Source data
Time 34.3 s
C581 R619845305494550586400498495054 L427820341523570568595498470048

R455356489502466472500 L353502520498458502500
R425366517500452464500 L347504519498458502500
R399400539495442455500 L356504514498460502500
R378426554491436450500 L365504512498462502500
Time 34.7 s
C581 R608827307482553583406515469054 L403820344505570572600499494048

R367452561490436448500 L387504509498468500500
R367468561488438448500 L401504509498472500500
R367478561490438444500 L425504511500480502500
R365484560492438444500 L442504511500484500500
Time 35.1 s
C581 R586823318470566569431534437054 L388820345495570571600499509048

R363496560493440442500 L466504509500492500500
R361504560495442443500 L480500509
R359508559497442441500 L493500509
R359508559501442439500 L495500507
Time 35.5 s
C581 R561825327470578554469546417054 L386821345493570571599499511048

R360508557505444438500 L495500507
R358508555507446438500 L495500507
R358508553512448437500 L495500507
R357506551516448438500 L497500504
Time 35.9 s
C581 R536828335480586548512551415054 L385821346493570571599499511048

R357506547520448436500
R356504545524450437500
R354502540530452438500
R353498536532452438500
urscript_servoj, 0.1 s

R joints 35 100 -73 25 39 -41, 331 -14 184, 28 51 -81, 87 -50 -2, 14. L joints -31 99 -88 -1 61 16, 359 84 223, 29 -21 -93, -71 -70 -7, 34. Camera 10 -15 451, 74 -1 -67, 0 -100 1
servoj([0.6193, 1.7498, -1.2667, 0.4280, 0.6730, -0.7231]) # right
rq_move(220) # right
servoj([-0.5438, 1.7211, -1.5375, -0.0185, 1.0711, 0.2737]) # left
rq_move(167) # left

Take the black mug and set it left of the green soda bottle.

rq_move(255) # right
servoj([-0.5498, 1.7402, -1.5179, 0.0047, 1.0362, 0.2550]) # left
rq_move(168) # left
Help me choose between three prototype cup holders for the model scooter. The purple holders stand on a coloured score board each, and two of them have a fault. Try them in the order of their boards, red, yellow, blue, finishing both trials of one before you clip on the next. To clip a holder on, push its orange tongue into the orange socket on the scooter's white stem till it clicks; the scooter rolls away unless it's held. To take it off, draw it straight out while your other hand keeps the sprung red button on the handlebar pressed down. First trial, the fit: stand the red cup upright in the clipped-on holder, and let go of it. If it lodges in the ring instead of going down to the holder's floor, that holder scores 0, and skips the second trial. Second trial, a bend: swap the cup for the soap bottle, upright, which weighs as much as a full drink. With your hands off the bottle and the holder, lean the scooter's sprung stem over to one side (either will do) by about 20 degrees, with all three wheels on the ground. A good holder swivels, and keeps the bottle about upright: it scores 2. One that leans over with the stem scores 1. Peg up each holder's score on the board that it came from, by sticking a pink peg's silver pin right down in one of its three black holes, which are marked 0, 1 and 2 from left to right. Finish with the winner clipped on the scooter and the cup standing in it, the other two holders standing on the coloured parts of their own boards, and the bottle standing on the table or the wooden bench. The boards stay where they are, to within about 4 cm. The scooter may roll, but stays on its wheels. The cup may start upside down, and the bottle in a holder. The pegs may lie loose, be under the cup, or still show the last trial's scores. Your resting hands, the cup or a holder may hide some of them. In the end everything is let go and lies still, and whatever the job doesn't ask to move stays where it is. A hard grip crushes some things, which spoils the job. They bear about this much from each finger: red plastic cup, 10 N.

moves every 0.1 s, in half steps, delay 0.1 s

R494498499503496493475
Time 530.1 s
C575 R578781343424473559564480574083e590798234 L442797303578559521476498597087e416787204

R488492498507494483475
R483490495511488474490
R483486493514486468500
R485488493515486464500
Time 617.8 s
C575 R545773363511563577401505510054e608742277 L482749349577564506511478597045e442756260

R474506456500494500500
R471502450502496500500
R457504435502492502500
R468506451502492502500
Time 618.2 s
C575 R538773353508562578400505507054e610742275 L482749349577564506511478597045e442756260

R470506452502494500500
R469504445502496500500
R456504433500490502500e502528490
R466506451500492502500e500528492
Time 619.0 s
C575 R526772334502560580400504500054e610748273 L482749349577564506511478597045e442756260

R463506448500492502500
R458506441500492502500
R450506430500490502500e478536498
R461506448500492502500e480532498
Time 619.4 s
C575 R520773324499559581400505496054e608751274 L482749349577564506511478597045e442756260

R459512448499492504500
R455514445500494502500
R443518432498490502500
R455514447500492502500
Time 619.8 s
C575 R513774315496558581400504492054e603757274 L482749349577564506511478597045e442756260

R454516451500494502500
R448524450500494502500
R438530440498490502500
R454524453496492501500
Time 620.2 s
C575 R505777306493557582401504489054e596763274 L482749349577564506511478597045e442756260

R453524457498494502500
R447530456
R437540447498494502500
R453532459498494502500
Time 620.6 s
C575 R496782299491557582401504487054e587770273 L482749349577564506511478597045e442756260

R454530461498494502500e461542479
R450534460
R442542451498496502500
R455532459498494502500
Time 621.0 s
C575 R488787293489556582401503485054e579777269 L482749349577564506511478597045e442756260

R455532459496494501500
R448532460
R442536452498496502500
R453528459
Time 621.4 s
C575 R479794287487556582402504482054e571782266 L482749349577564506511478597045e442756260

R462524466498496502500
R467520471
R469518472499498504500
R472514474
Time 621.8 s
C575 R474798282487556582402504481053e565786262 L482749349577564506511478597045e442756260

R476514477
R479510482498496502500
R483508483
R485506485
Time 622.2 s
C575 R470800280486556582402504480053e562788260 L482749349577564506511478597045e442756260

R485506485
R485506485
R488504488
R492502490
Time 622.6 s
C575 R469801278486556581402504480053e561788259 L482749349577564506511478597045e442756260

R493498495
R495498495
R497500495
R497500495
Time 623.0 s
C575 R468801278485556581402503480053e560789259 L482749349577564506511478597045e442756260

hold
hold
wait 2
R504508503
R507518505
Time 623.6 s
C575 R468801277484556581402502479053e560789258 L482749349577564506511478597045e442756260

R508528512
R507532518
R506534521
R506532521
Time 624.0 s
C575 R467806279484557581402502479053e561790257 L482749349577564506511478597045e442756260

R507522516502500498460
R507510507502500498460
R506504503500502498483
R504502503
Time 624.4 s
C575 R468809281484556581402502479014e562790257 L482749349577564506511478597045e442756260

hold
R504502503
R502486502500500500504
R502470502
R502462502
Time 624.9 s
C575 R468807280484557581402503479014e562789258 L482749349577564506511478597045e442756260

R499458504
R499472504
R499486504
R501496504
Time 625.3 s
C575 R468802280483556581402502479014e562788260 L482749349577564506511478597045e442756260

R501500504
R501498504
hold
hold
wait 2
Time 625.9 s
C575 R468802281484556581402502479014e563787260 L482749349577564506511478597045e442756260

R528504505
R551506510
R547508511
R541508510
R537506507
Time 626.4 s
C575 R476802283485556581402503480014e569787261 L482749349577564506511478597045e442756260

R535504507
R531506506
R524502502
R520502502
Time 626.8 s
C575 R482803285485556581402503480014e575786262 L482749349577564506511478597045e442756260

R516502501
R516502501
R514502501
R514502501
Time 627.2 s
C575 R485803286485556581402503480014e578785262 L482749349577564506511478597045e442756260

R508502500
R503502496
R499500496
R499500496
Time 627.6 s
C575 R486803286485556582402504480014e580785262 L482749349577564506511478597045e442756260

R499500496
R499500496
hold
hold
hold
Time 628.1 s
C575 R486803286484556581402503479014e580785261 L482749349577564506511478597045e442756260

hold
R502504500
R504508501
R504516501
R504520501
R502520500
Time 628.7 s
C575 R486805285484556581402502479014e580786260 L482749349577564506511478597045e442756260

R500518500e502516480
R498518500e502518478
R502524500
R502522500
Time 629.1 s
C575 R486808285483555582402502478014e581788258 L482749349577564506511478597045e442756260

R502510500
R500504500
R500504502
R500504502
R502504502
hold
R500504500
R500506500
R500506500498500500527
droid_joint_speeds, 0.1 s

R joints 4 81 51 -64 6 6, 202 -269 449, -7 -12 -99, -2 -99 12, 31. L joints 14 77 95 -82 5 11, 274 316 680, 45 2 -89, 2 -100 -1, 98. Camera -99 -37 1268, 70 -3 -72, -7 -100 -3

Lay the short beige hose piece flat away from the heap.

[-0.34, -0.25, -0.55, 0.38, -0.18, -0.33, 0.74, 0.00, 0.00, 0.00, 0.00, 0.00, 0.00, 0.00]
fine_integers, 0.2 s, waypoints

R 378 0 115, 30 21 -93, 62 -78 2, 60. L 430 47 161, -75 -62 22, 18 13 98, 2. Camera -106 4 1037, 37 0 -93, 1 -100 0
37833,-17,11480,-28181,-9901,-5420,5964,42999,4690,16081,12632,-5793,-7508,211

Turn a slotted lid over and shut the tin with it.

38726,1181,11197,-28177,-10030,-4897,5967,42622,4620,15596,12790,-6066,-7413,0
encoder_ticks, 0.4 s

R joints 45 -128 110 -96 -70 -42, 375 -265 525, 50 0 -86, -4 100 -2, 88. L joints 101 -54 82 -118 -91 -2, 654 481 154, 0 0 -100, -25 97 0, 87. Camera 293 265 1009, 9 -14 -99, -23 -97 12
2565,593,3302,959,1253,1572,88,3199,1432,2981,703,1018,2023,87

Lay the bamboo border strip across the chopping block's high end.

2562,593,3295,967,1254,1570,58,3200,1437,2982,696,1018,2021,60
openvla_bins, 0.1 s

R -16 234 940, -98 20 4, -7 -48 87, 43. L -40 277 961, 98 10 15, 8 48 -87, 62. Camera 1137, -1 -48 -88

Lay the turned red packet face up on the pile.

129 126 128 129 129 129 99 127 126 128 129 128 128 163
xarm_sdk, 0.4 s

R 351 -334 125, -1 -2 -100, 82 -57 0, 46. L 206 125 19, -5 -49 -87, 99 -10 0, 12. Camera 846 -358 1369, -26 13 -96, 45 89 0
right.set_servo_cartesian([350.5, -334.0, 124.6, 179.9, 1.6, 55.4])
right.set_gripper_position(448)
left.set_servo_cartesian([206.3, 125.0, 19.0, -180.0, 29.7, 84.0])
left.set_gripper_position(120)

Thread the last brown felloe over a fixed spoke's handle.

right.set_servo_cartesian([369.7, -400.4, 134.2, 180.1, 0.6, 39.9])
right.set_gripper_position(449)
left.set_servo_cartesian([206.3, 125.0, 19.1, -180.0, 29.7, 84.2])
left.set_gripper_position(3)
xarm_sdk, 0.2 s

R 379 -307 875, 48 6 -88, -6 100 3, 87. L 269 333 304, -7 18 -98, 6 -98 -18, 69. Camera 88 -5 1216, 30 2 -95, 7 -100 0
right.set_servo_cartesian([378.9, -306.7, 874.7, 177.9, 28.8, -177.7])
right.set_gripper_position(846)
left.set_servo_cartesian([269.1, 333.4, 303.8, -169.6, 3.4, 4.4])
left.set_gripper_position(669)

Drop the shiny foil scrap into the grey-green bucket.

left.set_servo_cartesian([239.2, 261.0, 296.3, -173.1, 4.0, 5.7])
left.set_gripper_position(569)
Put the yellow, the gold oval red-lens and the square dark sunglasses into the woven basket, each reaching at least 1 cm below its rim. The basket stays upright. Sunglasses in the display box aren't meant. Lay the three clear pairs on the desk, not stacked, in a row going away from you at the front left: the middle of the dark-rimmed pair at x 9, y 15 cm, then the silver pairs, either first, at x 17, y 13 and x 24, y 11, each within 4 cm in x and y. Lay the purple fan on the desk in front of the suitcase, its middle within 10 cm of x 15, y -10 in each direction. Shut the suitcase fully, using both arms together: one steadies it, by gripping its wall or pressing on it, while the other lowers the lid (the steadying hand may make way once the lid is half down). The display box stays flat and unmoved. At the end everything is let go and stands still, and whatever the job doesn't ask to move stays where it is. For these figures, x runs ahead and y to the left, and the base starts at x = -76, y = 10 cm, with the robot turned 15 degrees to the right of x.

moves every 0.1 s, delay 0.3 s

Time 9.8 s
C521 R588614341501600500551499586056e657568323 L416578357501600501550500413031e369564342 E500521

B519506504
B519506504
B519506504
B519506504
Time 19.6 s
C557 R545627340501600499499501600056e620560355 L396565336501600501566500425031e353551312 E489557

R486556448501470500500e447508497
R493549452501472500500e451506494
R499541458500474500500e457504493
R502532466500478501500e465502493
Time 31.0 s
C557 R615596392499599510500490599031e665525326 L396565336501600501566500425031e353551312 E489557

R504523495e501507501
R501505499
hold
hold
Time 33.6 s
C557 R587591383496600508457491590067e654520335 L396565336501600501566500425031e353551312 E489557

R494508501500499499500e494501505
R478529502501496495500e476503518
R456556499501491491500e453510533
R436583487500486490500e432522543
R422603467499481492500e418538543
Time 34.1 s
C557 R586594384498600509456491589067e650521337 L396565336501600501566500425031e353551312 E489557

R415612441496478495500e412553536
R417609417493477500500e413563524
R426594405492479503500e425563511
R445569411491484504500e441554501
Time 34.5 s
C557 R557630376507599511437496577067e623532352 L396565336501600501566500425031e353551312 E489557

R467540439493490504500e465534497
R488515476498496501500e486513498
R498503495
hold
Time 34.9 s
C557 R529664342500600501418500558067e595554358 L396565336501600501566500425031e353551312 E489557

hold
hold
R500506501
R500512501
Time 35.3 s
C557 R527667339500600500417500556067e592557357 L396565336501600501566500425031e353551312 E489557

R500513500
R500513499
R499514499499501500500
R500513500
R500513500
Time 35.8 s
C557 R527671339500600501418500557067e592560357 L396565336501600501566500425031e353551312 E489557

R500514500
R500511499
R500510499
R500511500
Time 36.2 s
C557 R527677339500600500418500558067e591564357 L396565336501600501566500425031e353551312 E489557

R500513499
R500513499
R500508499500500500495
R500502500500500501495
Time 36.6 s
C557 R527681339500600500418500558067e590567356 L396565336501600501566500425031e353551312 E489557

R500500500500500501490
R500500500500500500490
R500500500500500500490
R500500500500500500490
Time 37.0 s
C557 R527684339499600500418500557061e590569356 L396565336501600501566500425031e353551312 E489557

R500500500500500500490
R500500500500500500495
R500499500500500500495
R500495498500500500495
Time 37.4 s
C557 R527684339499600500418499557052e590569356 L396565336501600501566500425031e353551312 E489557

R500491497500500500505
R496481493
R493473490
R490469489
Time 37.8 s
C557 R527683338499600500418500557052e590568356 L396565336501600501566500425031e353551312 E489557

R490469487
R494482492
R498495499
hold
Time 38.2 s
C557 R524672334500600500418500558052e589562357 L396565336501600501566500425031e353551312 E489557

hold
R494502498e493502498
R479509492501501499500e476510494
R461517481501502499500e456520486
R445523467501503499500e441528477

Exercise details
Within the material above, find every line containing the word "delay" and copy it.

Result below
moves every 0.1 s, in half steps, delay 0.1 s
moves every 0.1 s, delay 0.3 s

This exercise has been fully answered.